Controllable growth, structure, and low field emission of well-aligned CNx nanotubes

A large area and controllable synthesis of well-aligned CKx nanotubes with a high content of nitrogen (x less than or equal to 9%) was carried out by pyrolyzing metal phthalocyanine on an n-type Si(100) substrate. The diameters of the CNx nanotubes range widely from 20 to 200 nm, and the lengths range from 1 to 100 mum. The impressive bamboo-like CNx nanotubes consist of a few uniform, small, and well-ordered compartments. Investigation on morphology and elemental composition of the CNx nanotubes suggests that the overall tube morphology depends strongly on the nitrogen concentration. The higher the N content, the more compartmentalized of nanotubes become, which results in the formation of more curved CNx nanotubes. Our studies show that three different types of N atoms can be present in these materials. These are pyridinic, pyrrolic, and graphitic nitrogen with binding energies of 398.1, 401.0, and 405.1 eV, respectively.
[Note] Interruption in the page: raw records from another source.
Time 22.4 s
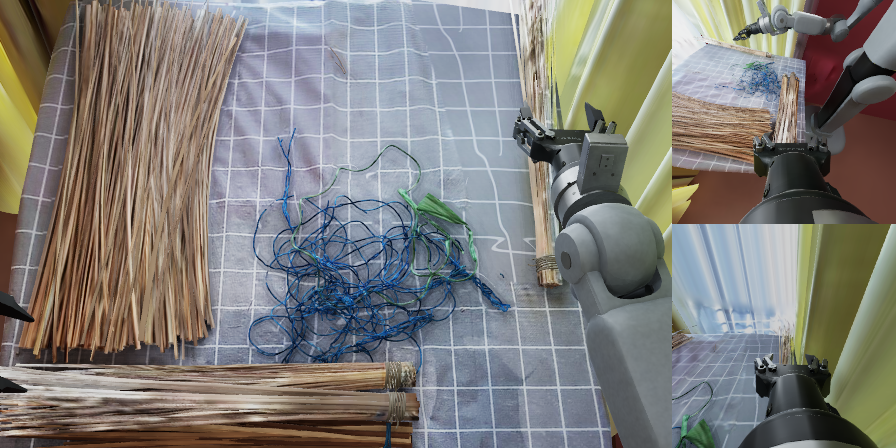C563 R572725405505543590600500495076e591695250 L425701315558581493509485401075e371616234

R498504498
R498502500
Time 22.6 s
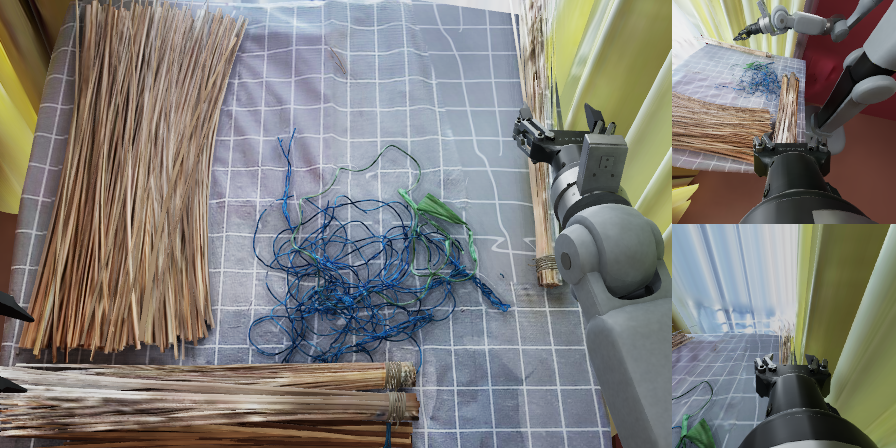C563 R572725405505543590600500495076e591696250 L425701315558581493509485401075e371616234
Field emission measurements suggest that the CNx nanotubes began to emit electrons at an electric field of 1.5 V/mum, and current densities of 80,muA/cm(2) have been realized at an applied field as low as 2.6 V/mum. Doping carbon nanotubes with N enhances their electron-conducting properties because of the presence of additional lone pairs of electrons that act as donors with respect to the delocalized pi system of the hexagonal framework. The controllable synthesis of well-aligned CNx nanotubes with high N ratio may open a route to improve the field emission properties of nanotubes.